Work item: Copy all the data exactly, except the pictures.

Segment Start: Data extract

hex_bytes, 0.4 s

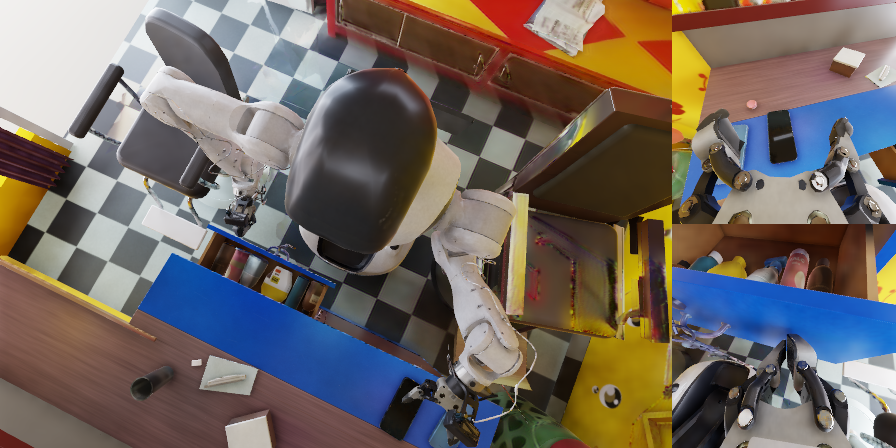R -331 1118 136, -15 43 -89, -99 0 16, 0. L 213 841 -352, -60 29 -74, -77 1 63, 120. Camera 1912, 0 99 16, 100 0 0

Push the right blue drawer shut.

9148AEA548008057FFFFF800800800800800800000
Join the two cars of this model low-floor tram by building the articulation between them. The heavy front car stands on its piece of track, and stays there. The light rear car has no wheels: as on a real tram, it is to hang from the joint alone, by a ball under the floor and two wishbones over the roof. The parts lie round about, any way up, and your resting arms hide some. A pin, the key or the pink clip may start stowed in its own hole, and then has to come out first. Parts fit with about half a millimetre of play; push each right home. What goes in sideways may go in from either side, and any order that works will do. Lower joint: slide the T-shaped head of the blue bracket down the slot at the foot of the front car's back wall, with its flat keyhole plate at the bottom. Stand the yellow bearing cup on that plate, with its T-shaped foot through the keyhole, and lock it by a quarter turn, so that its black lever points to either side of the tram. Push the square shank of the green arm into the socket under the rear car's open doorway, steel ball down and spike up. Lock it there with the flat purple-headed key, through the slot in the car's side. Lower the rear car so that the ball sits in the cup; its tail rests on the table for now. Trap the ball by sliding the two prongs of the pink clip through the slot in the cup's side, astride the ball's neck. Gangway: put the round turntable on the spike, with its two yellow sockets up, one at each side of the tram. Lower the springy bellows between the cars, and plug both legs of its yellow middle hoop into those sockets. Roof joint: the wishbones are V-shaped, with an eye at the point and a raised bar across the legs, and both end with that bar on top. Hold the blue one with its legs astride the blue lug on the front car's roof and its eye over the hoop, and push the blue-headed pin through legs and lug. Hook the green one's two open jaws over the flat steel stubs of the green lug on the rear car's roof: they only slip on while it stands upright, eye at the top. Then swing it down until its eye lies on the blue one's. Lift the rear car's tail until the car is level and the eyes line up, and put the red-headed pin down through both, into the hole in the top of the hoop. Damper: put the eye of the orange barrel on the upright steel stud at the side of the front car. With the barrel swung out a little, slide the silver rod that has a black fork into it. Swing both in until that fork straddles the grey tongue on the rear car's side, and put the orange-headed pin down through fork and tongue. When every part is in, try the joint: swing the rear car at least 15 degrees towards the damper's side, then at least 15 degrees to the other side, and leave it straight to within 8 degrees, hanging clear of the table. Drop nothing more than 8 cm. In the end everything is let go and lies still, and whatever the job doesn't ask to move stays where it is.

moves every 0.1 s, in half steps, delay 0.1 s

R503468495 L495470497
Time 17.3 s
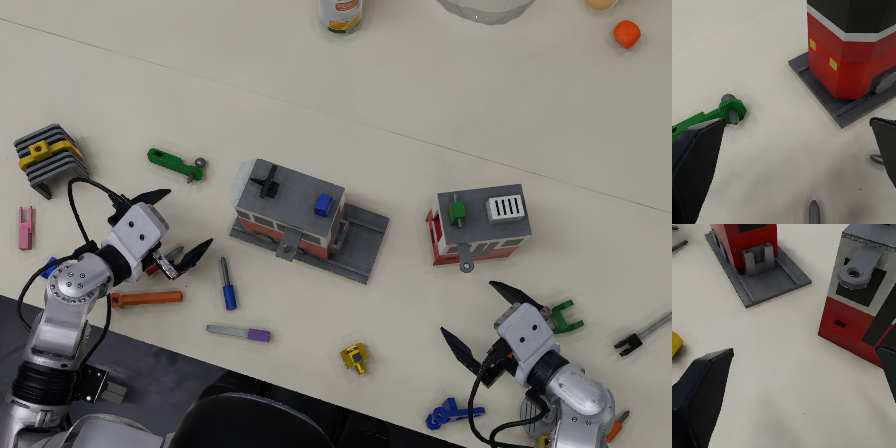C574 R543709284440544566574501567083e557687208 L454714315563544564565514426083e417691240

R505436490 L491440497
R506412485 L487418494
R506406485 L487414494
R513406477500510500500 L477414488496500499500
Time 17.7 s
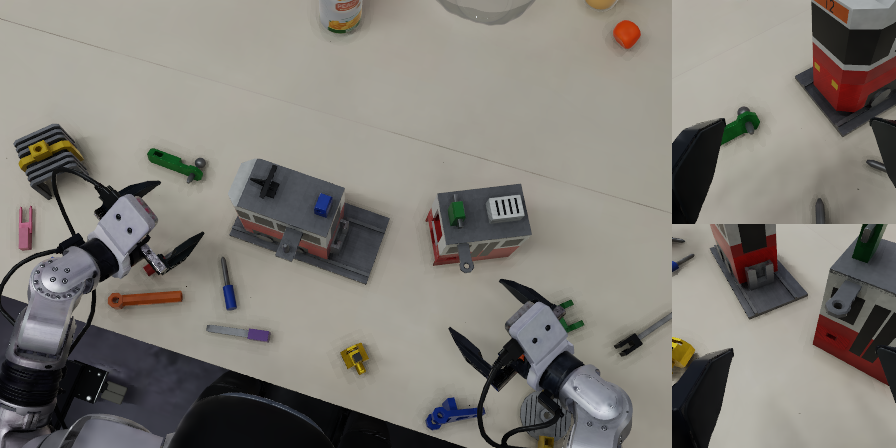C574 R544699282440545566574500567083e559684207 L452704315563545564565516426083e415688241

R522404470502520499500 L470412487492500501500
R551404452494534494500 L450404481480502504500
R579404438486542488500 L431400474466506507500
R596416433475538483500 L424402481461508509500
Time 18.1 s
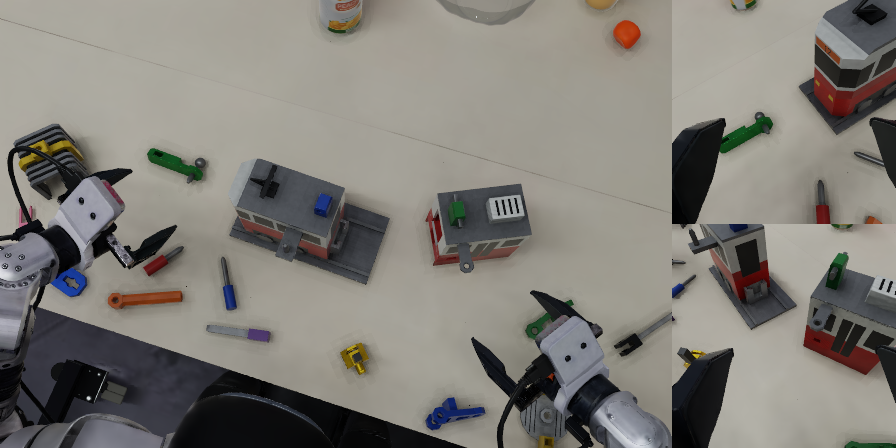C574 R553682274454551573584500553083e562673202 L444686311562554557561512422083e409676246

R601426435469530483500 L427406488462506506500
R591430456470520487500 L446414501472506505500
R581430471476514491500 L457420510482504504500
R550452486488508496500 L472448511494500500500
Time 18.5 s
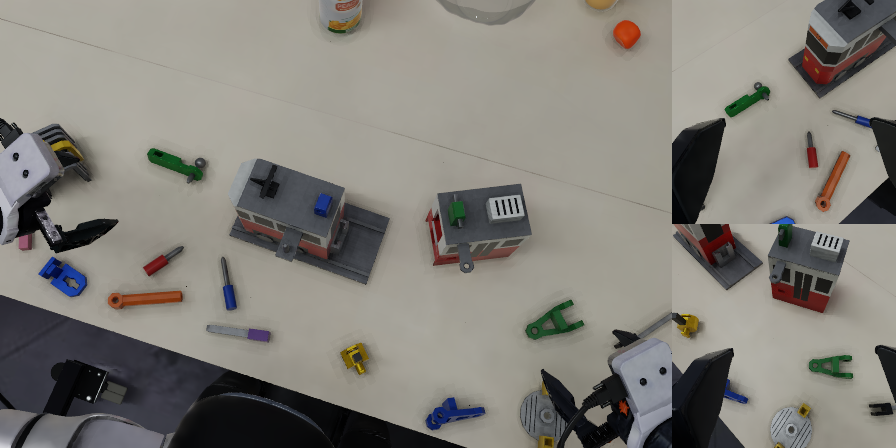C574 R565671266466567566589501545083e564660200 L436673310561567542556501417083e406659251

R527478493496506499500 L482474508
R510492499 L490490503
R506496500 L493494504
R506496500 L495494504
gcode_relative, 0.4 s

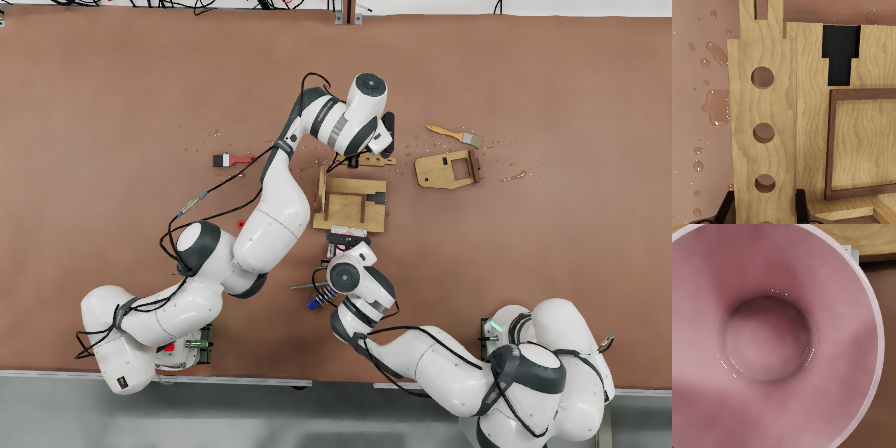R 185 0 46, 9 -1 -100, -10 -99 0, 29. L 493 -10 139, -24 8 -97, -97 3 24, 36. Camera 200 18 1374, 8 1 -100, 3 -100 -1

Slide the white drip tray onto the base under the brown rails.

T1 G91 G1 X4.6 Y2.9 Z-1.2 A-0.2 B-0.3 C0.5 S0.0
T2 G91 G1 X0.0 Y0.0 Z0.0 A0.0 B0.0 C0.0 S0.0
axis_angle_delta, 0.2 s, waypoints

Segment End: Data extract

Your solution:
hex_bytes, 0.4 s

R -331 1118 136, -15 43 -89, -99 0 16, 0. L 213 841 -352, -60 29 -74, -77 1 63, 120. Camera 1912, 0 99 16, 100 0 0

Push the right blue drawer shut.

9148AEA548008057FFFFF800800800800800800000
Join the two cars of this model low-floor tram by building the articulation between them. The heavy front car stands on its piece of track, and stays there. The light rear car has no wheels: as on a real tram, it is to hang from the joint alone, by a ball under the floor and two wishbones over the roof. The parts lie round about, any way up, and your resting arms hide some. A pin, the key or the pink clip may start stowed in its own hole, and then has to come out first. Parts fit with about half a millimetre of play; push each right home. What goes in sideways may go in from either side, and any order that works will do. Lower joint: slide the T-shaped head of the blue bracket down the slot at the foot of the front car's back wall, with its flat keyhole plate at the bottom. Stand the yellow bearing cup on that plate, with its T-shaped foot through the keyhole, and lock it by a quarter turn, so that its black lever points to either side of the tram. Push the square shank of the green arm into the socket under the rear car's open doorway, steel ball down and spike up. Lock it there with the flat purple-headed key, through the slot in the car's side. Lower the rear car so that the ball sits in the cup; its tail rests on the table for now. Trap the ball by sliding the two prongs of the pink clip through the slot in the cup's side, astride the ball's neck. Gangway: put the round turntable on the spike, with its two yellow sockets up, one at each side of the tram. Lower the springy bellows between the cars, and plug both legs of its yellow middle hoop into those sockets. Roof joint: the wishbones are V-shaped, with an eye at the point and a raised bar across the legs, and both end with that bar on top. Hold the blue one with its legs astride the blue lug on the front car's roof and its eye over the hoop, and push the blue-headed pin through legs and lug. Hook the green one's two open jaws over the flat steel stubs of the green lug on the rear car's roof: they only slip on while it stands upright, eye at the top. Then swing it down until its eye lies on the blue one's. Lift the rear car's tail until the car is level and the eyes line up, and put the red-headed pin down through both, into the hole in the top of the hoop. Damper: put the eye of the orange barrel on the upright steel stud at the side of the front car. With the barrel swung out a little, slide the silver rod that has a black fork into it. Swing both in until that fork straddles the grey tongue on the rear car's side, and put the orange-headed pin down through fork and tongue. When every part is in, try the joint: swing the rear car at least 15 degrees towards the damper's side, then at least 15 degrees to the other side, and leave it straight to within 8 degrees, hanging clear of the table. Drop nothing more than 8 cm. In the end everything is let go and lies still, and whatever the job doesn't ask to move stays where it is.

moves every 0.1 s, in half steps, delay 0.1 s

R503468495 L495470497
Time 17.3 s
C574 R543709284440544566574501567083e557687208 L454714315563544564565514426083e417691240

R505436490 L491440497
R506412485 L487418494
R506406485 L487414494
R513406477500510500500 L477414488496500499500
Time 17.7 s
C574 R544699282440545566574500567083e559684207 L452704315563545564565516426083e415688241

R522404470502520499500 L470412487492500501500
R551404452494534494500 L450404481480502504500
R579404438486542488500 L431400474466506507500
R596416433475538483500 L424402481461508509500
Time 18.1 s
C574 R553682274454551573584500553083e562673202 L444686311562554557561512422083e409676246

R601426435469530483500 L427406488462506506500
R591430456470520487500 L446414501472506505500
R581430471476514491500 L457420510482504504500
R550452486488508496500 L472448511494500500500
Time 18.5 s
C574 R565671266466567566589501545083e564660200 L436673310561567542556501417083e406659251

R527478493496506499500 L482474508
R510492499 L490490503
R506496500 L493494504
R506496500 L495494504
gcode_relative, 0.4 s

R 185 0 46, 9 -1 -100, -10 -99 0, 29. L 493 -10 139, -24 8 -97, -97 3 24, 36. Camera 200 18 1374, 8 1 -100, 3 -100 -1

Slide the white drip tray onto the base under the brown rails.

T1 G91 G1 X4.6 Y2.9 Z-1.2 A-0.2 B-0.3 C0.5 S0.0
T2 G91 G1 X0.0 Y0.0 Z0.0 A0.0 B0.0 C0.0 S0.0
axis_angle_delta, 0.2 s, waypoints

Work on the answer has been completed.